Wesley Zandberg earned his PhD in chemistry in 2010 at Simon Fraser University under the supervision of Dr. B Mario Pinto. Prior to this he earned a BSc (honours) degree at Trinity Western University, majoring in biology and chemistry.
Following his doctoral studies, he remained at SFU in the Laboratory of Chemical Glycobiology, headed by Dr David Vocadlo, until his appointment (in January 2015) as an assistant professor of Chemistry at the University of British Columbia’s (UBC’s) Okanagan campus, located in Kelowna BC, the heart of BC’s wine country. During both his PhD and post-doctoral studies, he has been researching the biological effects of experimental drugs that interfere with normal carbohydrate metabolism in either cell culture or animal models. This research involved the development of numerous analytical tools and methods to study the complex carbohydrates produced by living things. Dr. Zandberg’s research group now specializes in harnessing the techniques and tools of analytical chemistry to study how microbes like yeast and bacteria break down carbohydrate-containing compounds in grapes, wine, milk and dairy products (etc.), in order to better understand the biological impact of these chemical processes.
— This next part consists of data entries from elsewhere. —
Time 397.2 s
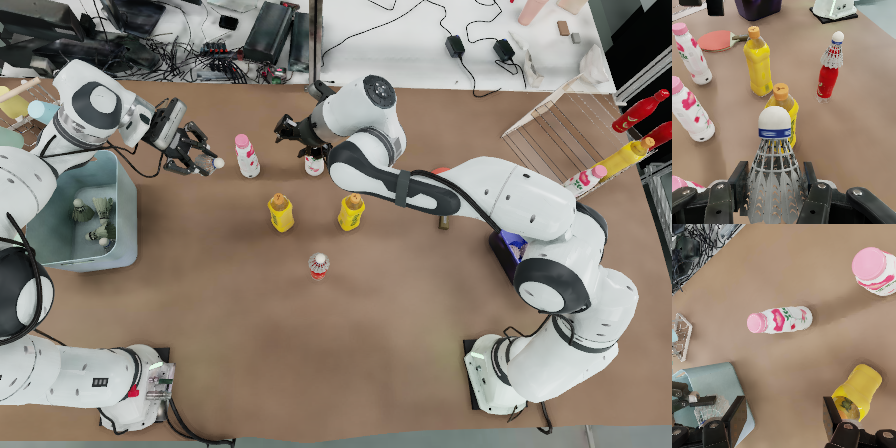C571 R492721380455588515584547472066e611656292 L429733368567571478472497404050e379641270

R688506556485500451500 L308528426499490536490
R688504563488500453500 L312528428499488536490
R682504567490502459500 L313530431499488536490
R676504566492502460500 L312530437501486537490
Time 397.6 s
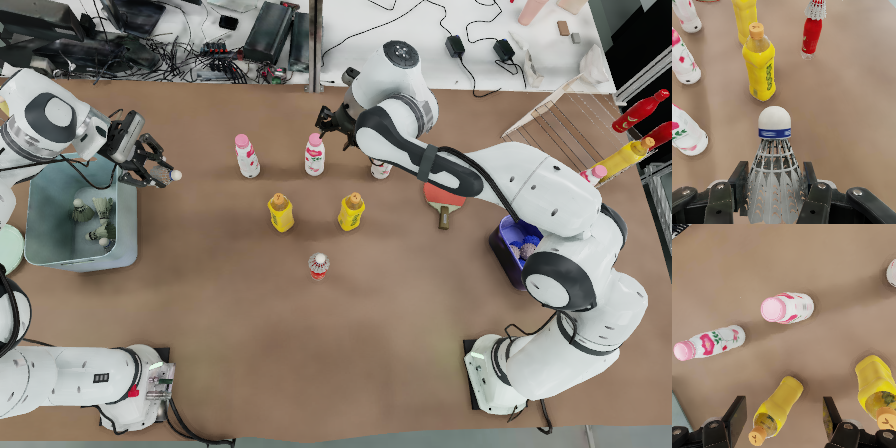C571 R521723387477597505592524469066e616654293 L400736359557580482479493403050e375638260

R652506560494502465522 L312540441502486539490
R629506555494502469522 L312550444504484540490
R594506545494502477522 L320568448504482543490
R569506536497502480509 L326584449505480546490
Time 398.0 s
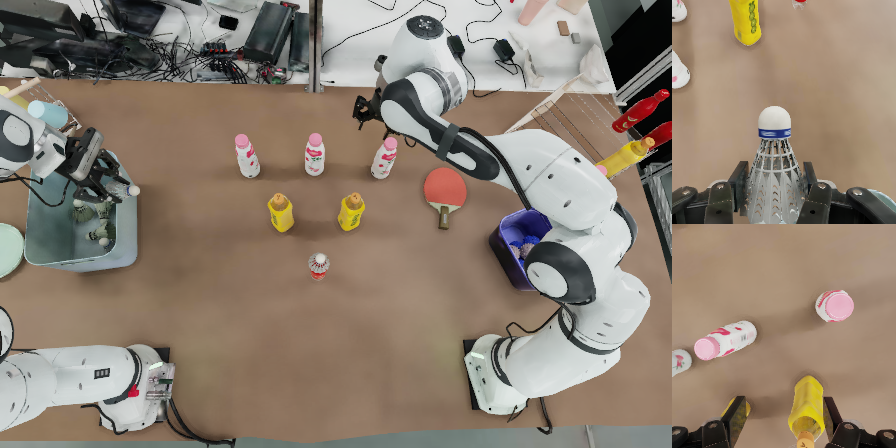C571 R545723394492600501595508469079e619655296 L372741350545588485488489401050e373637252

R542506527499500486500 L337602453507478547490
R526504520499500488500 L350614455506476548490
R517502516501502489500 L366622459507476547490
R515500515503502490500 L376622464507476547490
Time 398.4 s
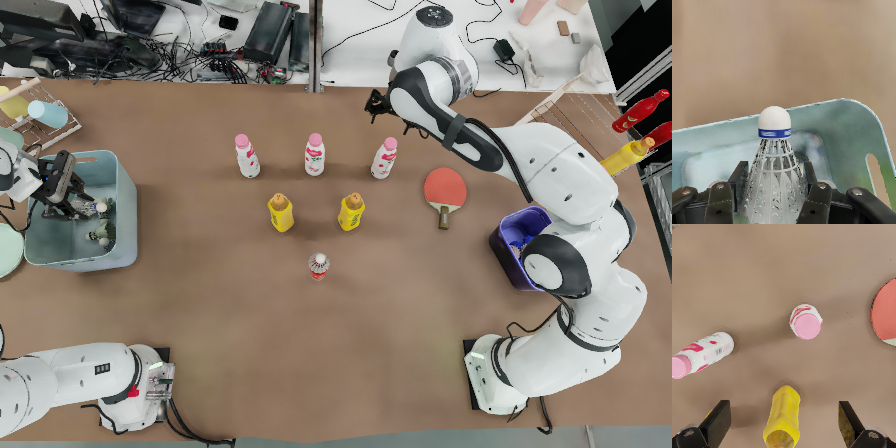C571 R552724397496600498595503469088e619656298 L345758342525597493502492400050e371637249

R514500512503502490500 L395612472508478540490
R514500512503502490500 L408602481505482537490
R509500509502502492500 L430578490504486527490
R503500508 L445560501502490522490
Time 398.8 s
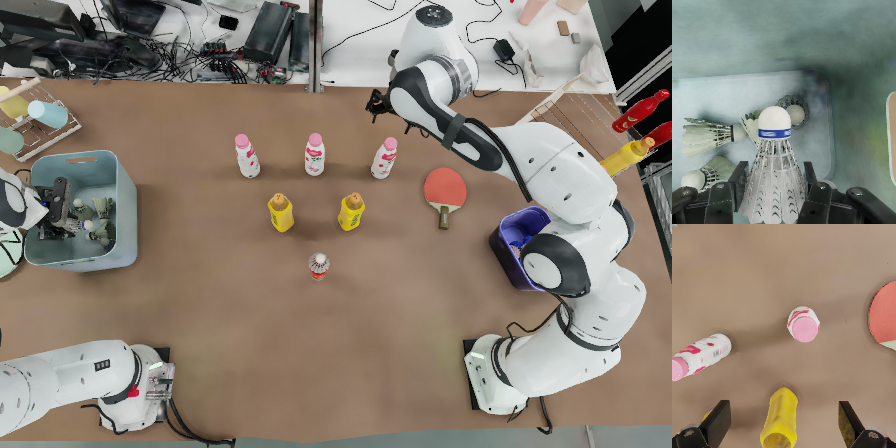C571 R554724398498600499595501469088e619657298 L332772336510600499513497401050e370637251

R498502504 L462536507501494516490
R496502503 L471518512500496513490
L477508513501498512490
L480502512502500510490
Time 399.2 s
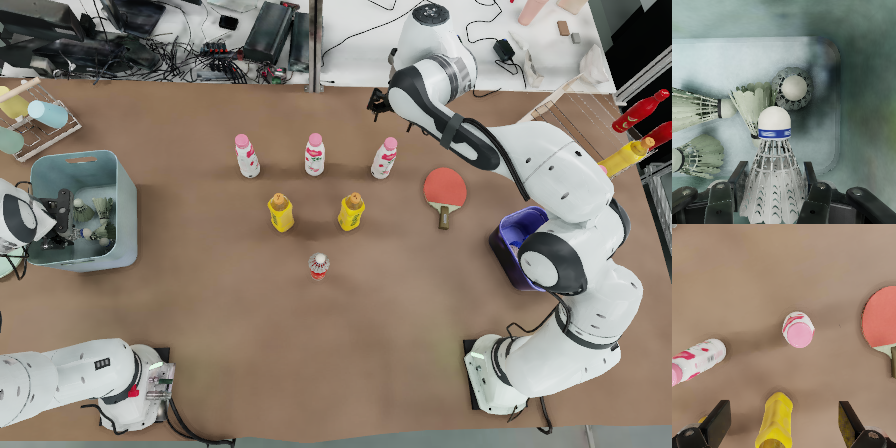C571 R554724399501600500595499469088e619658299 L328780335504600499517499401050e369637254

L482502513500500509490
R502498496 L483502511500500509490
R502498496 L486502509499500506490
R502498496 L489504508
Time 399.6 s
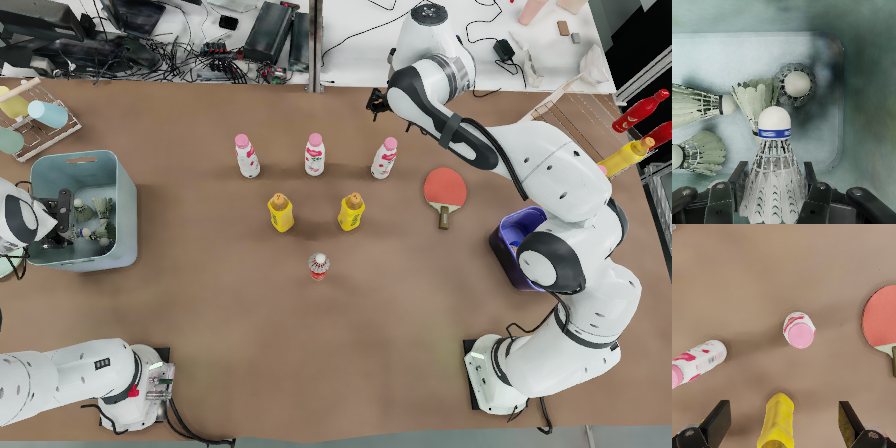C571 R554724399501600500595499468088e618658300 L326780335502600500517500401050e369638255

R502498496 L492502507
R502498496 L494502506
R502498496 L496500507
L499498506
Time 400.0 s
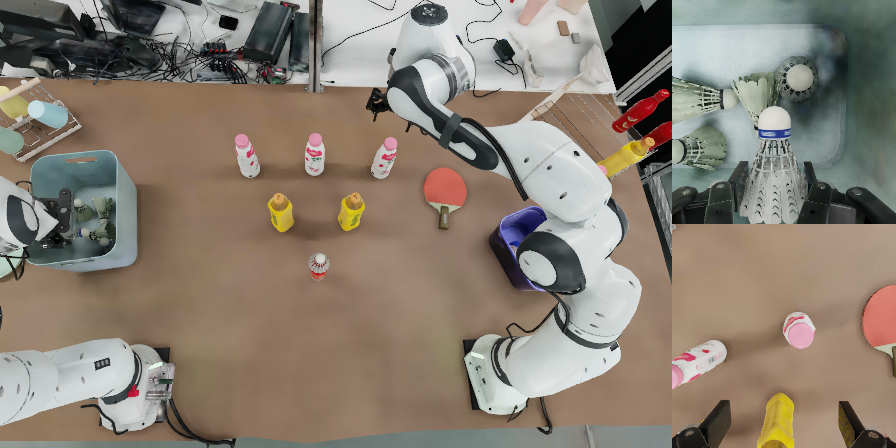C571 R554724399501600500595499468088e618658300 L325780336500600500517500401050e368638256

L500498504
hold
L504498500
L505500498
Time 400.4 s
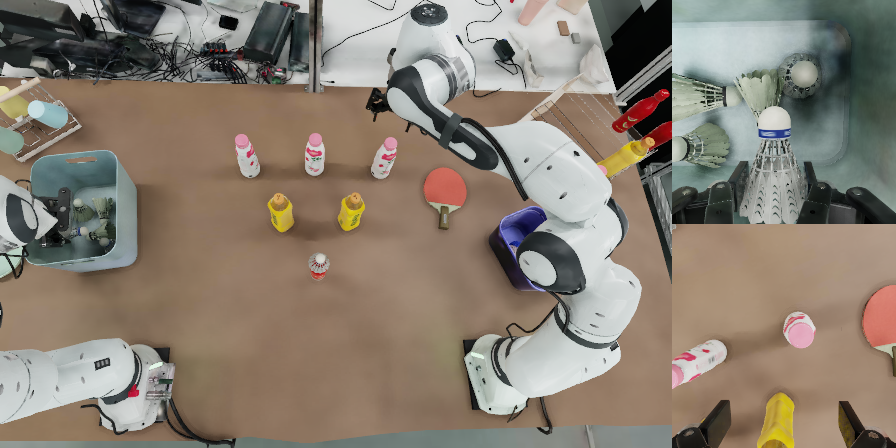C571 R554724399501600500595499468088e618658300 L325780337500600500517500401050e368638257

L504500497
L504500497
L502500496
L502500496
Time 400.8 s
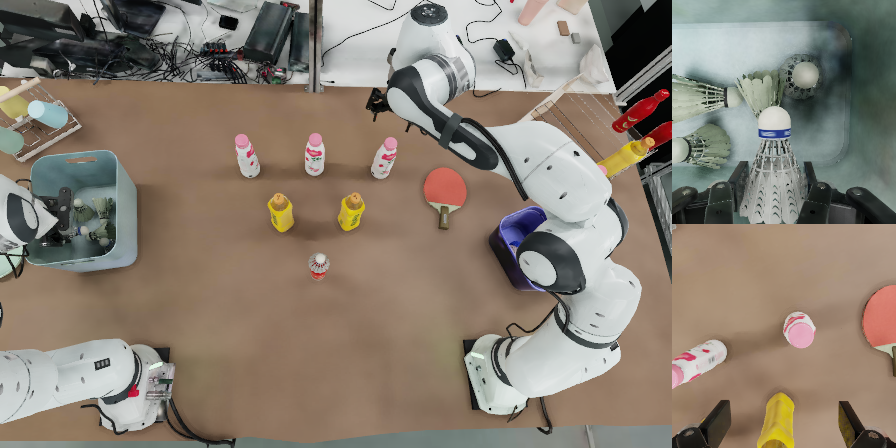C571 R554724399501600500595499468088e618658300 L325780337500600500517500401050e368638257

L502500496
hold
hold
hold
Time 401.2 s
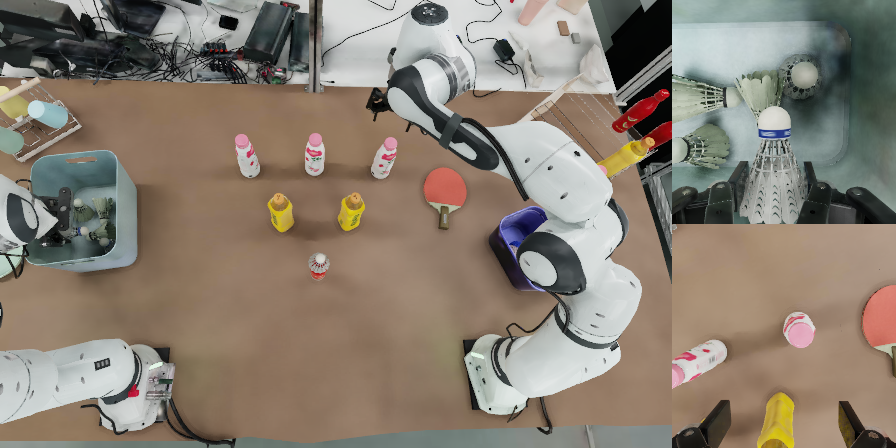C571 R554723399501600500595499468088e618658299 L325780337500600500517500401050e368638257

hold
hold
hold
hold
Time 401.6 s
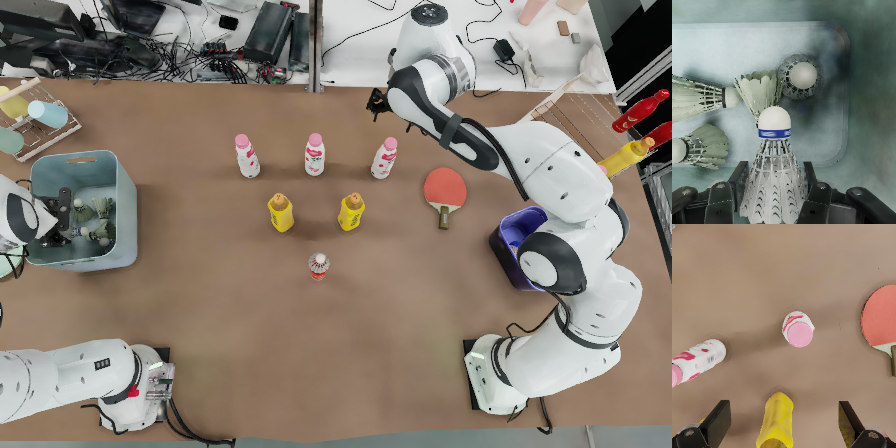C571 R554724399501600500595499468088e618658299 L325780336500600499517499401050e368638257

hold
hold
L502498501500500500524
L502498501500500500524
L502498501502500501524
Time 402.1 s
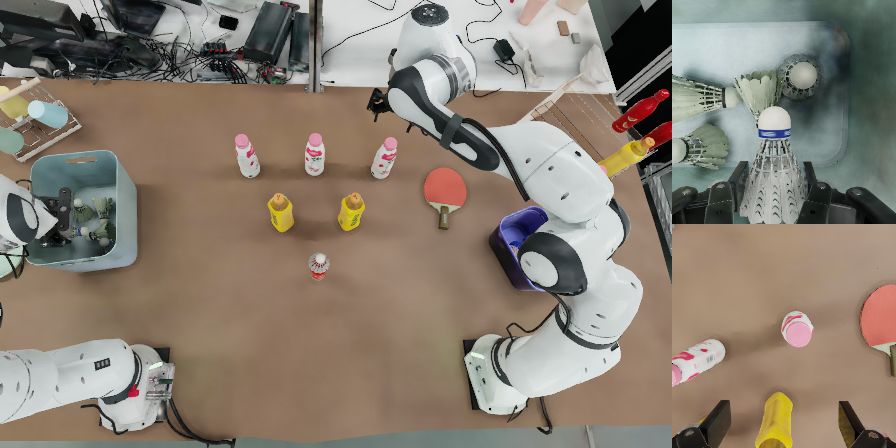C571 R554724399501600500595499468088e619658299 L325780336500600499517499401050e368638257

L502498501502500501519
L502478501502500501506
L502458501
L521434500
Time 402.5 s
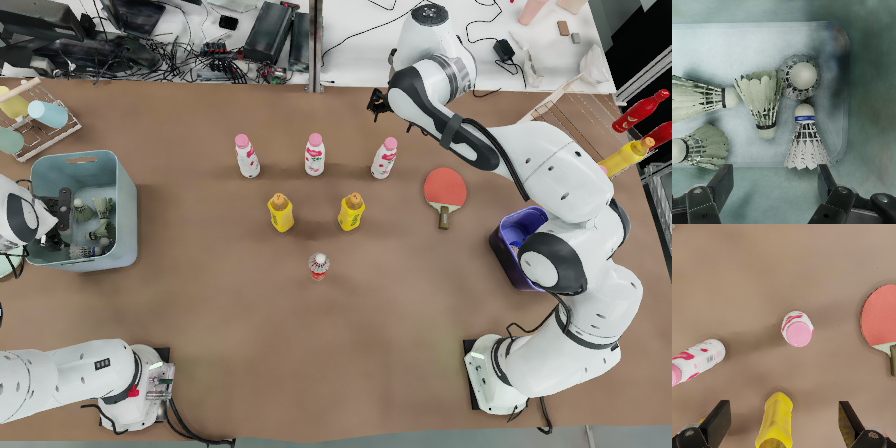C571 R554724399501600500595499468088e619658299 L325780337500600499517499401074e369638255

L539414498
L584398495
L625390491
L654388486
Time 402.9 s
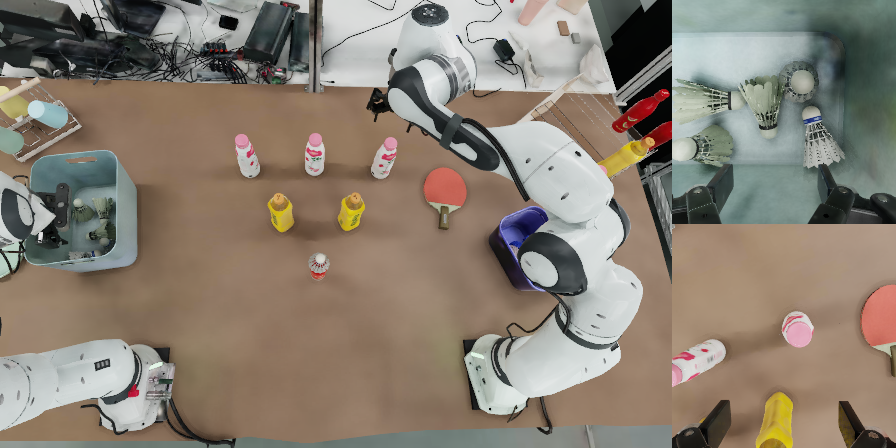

Matthew Noestheden is currently a PhD candidate in the Department of Chemistry at the University of British Columbia’s Okanagan campus under the supervision of Dr. Wesley F Zandberg. His PhD research is focused on developing new analytical strategies to investigate smoke-taint and the application of these techniques to facilitate the rational design of protective and remediation strategies.
Prior to this he earned a BSc (honours) degree at the University of Saskatchewan, majoring in biochemistry and an MSc in chemistry from the University of Ottawa under the supervision of Dr. John Pezacki. Between his MSc and returning to pursue his PhD, he worked for 10 years as a liquid chromatography-mass spectrometry expert, with notable roles as a consultant for Agilent Technologies and as an application specialist for SCIEX.